Carter named a new director of the OMB, Bert Lance, whose mission was to pursue a new project called the PRP. The administrative philosophy of this reorganizational project was more pragmatic than its precedents, focused more on the facts rather than the principles expressed by administrative theories. The vice director of the OMB John White declared, “Reorganizations should proceed from problems which had been identified towards solutions rather than from preconceived notions of idealized structure.”
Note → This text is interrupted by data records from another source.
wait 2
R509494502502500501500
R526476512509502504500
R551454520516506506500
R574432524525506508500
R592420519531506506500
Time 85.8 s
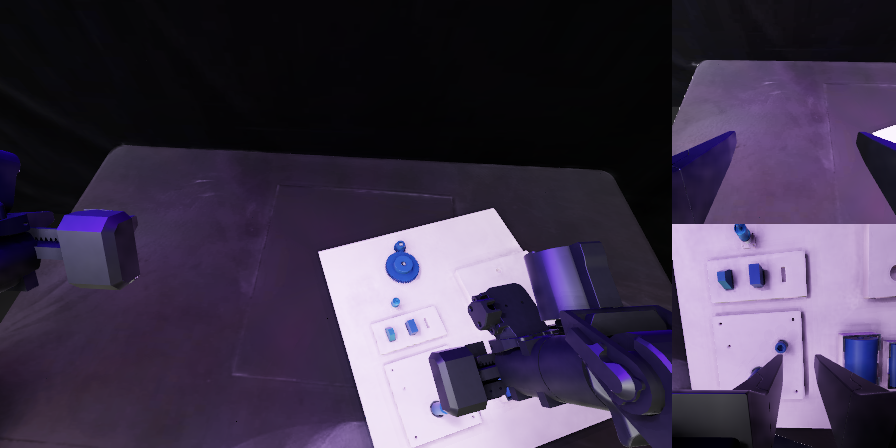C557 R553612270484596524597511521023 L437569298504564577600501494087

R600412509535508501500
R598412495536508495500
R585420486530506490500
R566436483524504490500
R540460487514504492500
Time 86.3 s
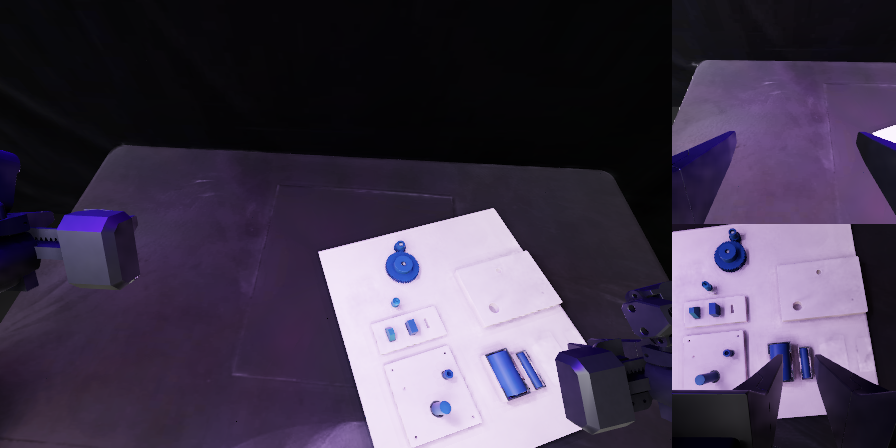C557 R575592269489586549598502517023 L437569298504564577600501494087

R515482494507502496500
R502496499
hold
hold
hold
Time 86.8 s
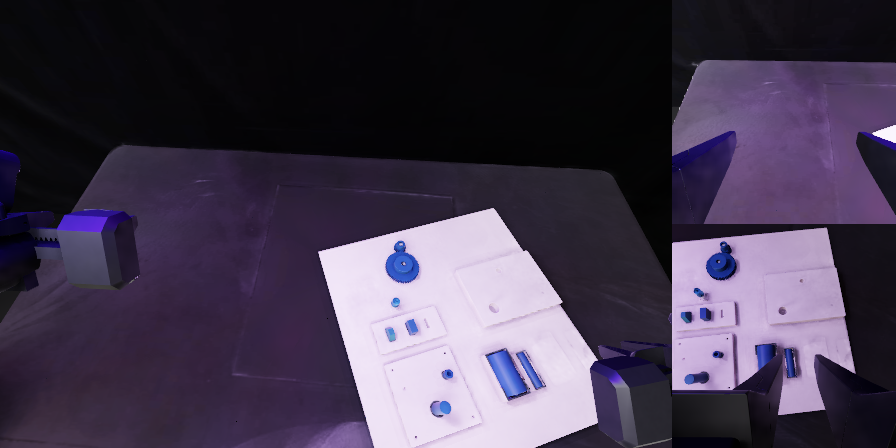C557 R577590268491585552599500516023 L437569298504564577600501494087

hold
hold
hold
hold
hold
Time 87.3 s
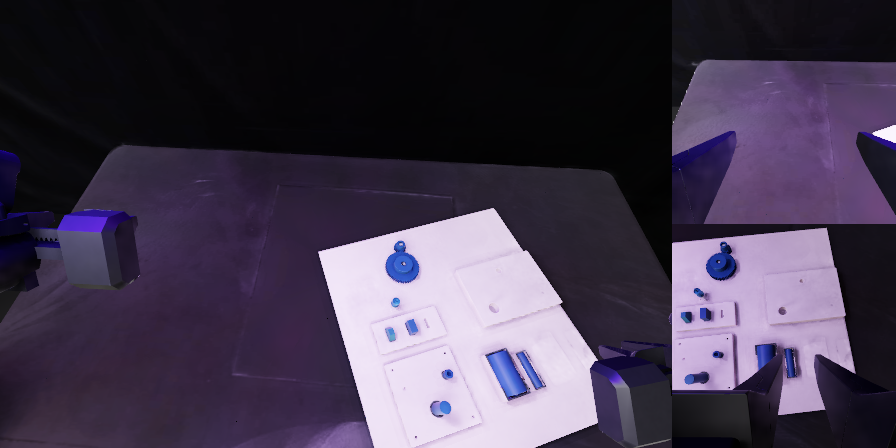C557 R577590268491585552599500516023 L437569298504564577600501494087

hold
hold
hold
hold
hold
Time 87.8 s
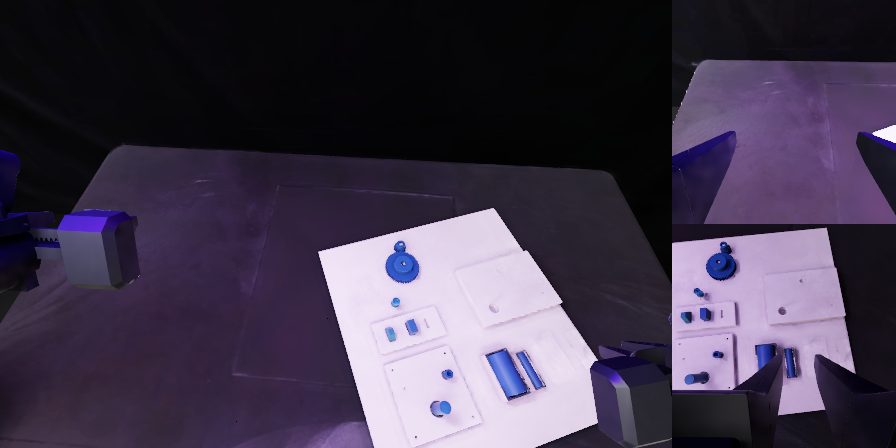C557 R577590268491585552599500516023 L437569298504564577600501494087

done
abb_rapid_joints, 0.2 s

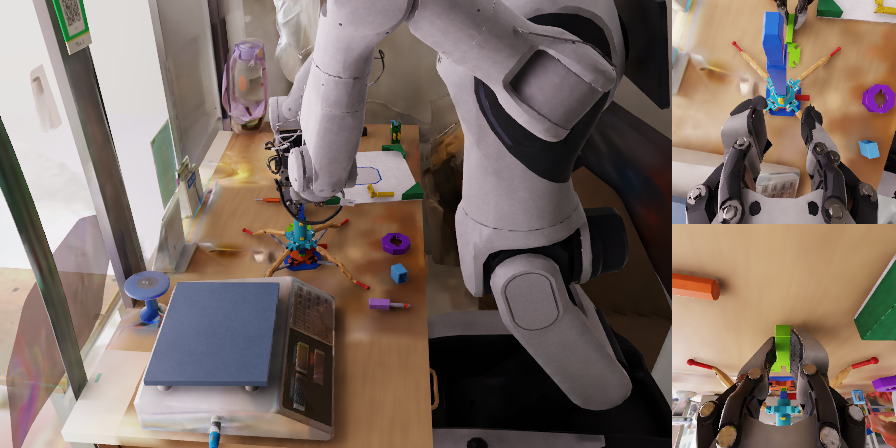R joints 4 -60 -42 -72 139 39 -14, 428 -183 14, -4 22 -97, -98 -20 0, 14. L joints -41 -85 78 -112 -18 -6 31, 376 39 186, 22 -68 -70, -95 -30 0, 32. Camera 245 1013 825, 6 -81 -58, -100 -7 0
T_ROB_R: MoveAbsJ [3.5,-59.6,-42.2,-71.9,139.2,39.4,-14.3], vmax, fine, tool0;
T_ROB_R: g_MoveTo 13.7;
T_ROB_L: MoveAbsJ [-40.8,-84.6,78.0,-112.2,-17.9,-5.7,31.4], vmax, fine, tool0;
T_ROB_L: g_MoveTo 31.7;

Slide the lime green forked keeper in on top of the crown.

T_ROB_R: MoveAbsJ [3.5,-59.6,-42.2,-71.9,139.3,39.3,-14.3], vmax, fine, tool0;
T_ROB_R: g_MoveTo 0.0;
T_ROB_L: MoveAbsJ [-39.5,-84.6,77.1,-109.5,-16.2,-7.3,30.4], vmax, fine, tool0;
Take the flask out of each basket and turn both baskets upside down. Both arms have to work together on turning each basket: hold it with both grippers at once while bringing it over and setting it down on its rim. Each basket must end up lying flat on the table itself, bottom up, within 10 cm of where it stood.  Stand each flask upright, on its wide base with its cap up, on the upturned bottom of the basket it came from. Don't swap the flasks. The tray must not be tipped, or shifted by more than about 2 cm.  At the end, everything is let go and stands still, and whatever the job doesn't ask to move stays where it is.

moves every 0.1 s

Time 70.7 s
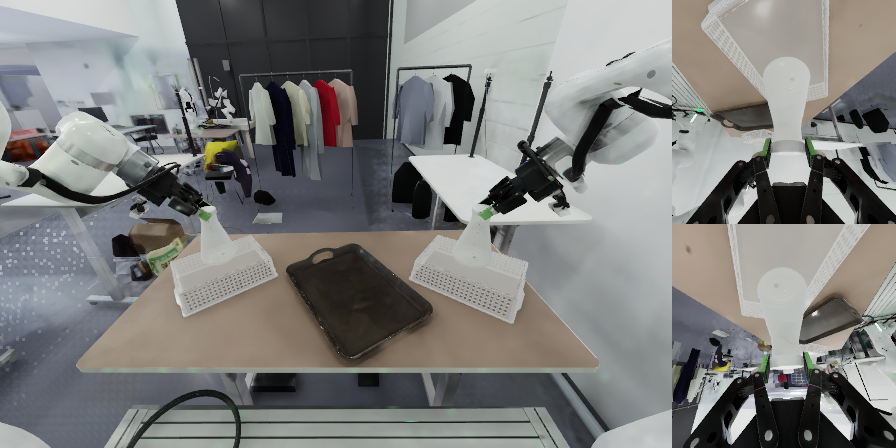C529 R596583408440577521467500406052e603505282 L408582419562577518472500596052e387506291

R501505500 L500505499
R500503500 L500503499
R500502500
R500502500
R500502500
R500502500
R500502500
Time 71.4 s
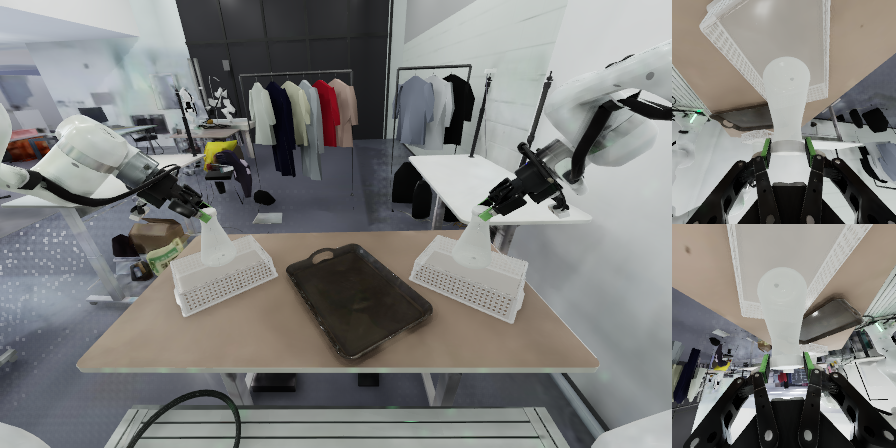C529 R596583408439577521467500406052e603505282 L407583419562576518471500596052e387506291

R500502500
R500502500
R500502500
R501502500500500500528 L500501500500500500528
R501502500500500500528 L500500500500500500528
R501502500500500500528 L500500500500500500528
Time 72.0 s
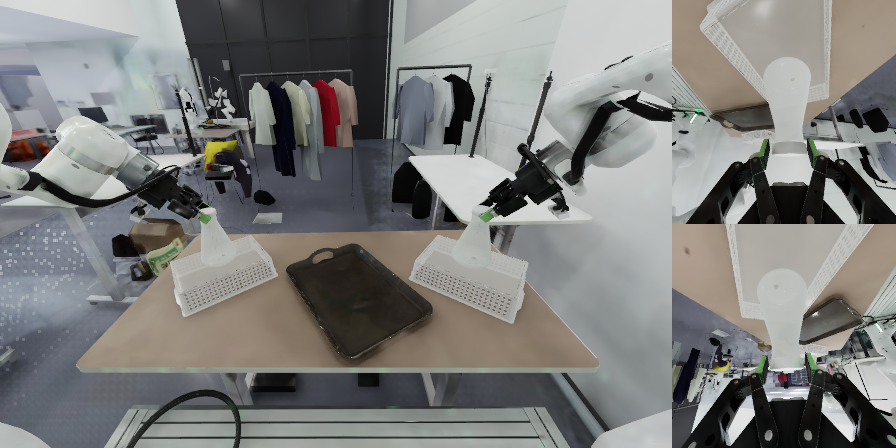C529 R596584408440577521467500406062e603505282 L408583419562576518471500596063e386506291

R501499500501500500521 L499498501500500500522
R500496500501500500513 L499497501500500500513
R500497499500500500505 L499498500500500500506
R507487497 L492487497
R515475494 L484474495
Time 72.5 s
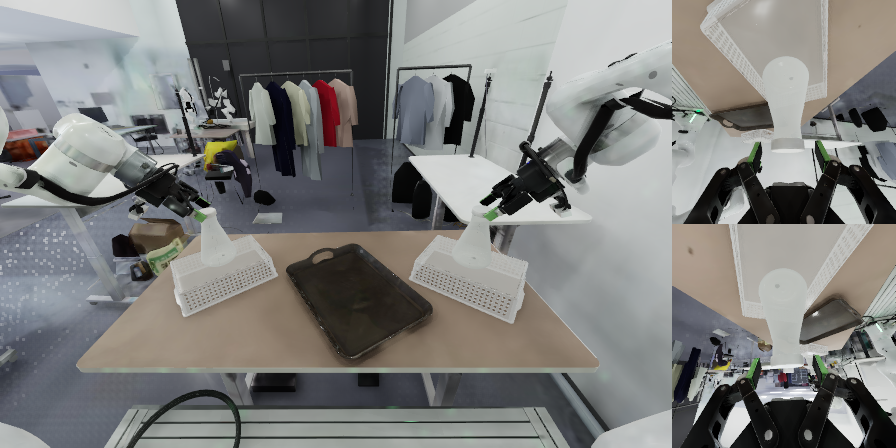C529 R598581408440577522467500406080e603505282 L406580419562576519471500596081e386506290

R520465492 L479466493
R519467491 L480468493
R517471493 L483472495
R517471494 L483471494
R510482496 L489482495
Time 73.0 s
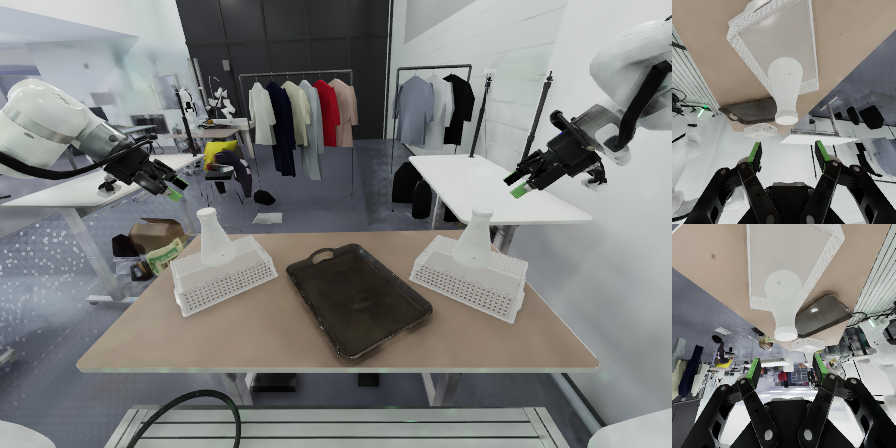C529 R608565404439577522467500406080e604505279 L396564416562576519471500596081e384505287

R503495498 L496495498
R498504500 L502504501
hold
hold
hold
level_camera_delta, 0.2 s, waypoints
This approach connected with the changes that were developing in the private sector. American capitalism was launching itself toward a new phase, based on innovation of industrial processes, and more large-scale competition. The old top-down structures were perceived as no longer satisfactory for an expanding market that demanded increased flexibility and adaptation. Evidence of these changes had already appeared during the Truman presidency, when Charles W. Wilson, President of the General Electric Company and formerly Vice-President of the War Production Board during World War II, had put in doubt, in a Senate hearing on the consolidation of the Armed Forces, the theorem that centralization would produce greater efficiency. Companies like General Electric were successful precisely because they had decentralized decision-making through diverse managerial divisions “that were coordinated, not controlled by the ‘top man’.”10 Furthermore, research in the field of corporate organization demonstrated that the hierarchical theory was unsatisfactory for describing the way in which organizations actually functioned, and on this basis experts progressively moved toward the study of human relations, developing new theories.11
According to Carter’s team, the process of administrative reform should evolve from a top-down to a bottom-up model. Operationally, the reform program was a solid one. Forty new external advisors were hired, and the OMB’s own budget grew by over two million dollars, which were spent on employing 32 new civil servants.12 The PRP, in contrast to almost every other initiative for the reorganization of executive power, did not produce a final comprehensive report on all its recommendations. The two key elements of the project were, on the one hand, the drastic reduction of the number of administrative agencies—to be accomplished, however, in a gradual way—and, on the other hand, the reorganization of the federal departments. In particular, the proposal was made for the creation of a Department of Energy, with the aim of centralizing in a single structure all the policies pertaining to a sector of such vital importance for the geopolitical role of the United States. The project also proposed detaching the purview of instruction from the Department of Health, Education, and Welfare, for the sake of creating a Department of Education, precisely to underline the Carter administration’s political commitment to this issue. Ten reorganization plans were sent to Congress, all of which were accepted by the legislative body. Among the most important results were the reorganization of the Executive Office, the reduction of its structural components, the creation of an inspectorate for the extraction of petroleum in Alaska, the creation of the two new departments mentioned above, and the centralization of the management of emergencies in the Federal Emergency Management Agency.13
As had been unsuccessfully tried by the Johnson and Nixon presidencies, the project envisioned the creation of super-departments tied to the presidential Cabinet, and Carter sought to implicitly create these new departments under his reorganizational authority, re-naming and eliminating the old offices. At the same time, Congress opposed the attempt to evade the limits imposed on the president’s reorganizational powers, which disallowed the possibility of installing new ministries without legislative approval. Therefore, despite the power granted to the president by the Reorganization Act, Congress prohibited him from proceeding with such ample changes, without specific parliamentary authorization.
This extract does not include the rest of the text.